Methods Patients diagnosed with stage I uterine serous carcinoma with no myometrial invasion between January 2004 and December 2015 who underwent hysterectomy with at least 10 lymph nodes removed were identified from the National Cancer Database. Adjuvant treatment patterns defined as receipt of chemotherapy and/or radiotherapy within 6 months from surgery were investigated and overall survival was evaluated using Kaplan–Meier curves, and compared with the log-rank test for patients with at least one month of follow-up. A Cox analysis was performed to control for confounders.

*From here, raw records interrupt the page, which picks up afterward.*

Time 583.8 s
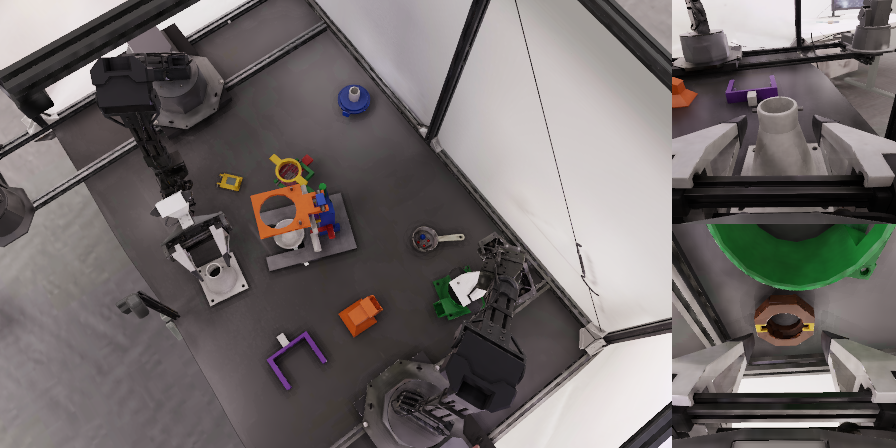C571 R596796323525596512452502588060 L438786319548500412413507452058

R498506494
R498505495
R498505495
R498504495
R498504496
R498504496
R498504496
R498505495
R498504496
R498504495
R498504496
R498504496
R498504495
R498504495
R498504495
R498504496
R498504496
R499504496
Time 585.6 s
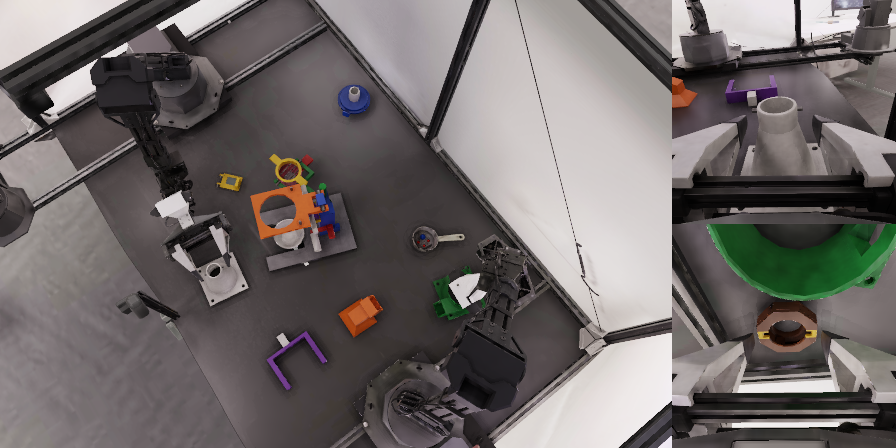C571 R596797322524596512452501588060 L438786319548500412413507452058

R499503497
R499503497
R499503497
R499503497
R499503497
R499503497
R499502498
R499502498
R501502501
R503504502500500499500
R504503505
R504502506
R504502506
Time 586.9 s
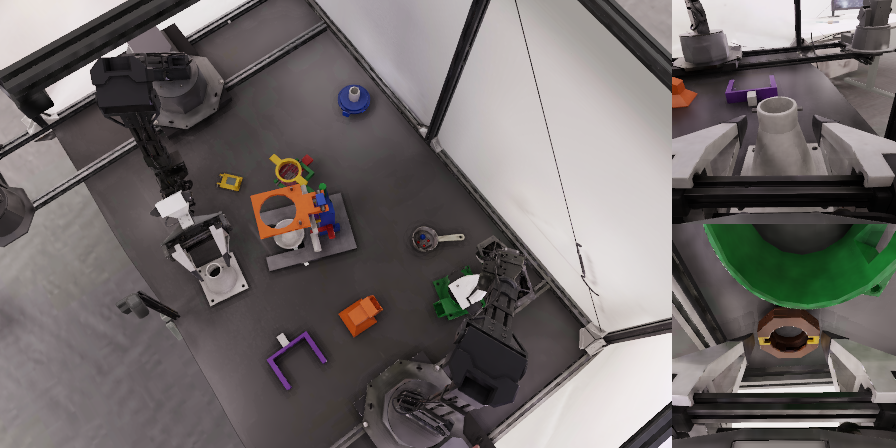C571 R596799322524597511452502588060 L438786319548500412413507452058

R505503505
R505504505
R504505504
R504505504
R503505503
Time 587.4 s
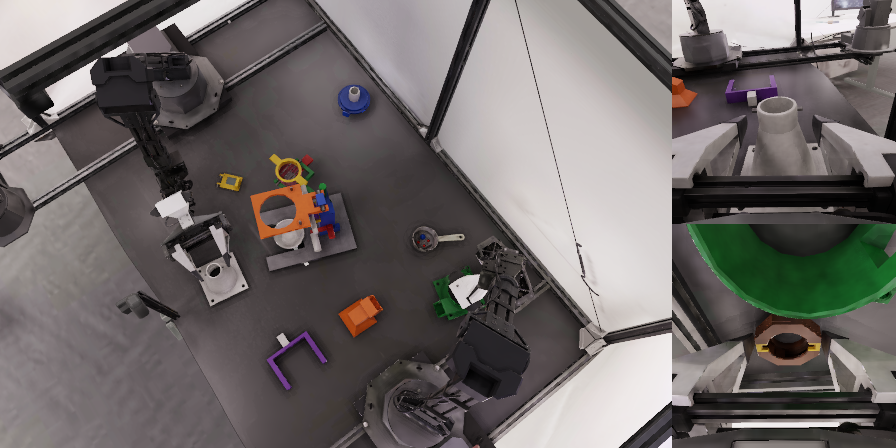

Results A total of 1709 patients were identified; 833 (48.7%) did not receive adjuvant treatment, 348 (20.4%) received both chemotherapy and radiotherapy, 353 (20.7%) received chemotherapy only, and 175 (10.2%) received radiotherapy only. Five-year overall survival rates for patients who did not receive adjuvant treatment (n=736) was 81.9%, compared with 91.3% for those who had chemoradiation (n=293), 85.1% for those who received radiotherapy only (n=143), and 91.0% for those who received chemotherapy only (n=298) (p<0.001). After controlling for age, insurance status, type of treatment facility, tumor size, co-morbidities, and history of another tumor, patients who received adjuvant chemotherapy (HR 0.64, 95% CI 0.42, 0.96), or chemoradiation (HR 0.55, 95% CI 0.35, 0.88) had better survival compared with those who did not receive any adjuvant treatment, while there was no benefit from radiotherapy alone (HR 0.85, 95% CI 0.53, 1.37). There was no survival difference between chemoradiation and chemotherapy only (HR 1.15, 95% CI 0.65, 2.01).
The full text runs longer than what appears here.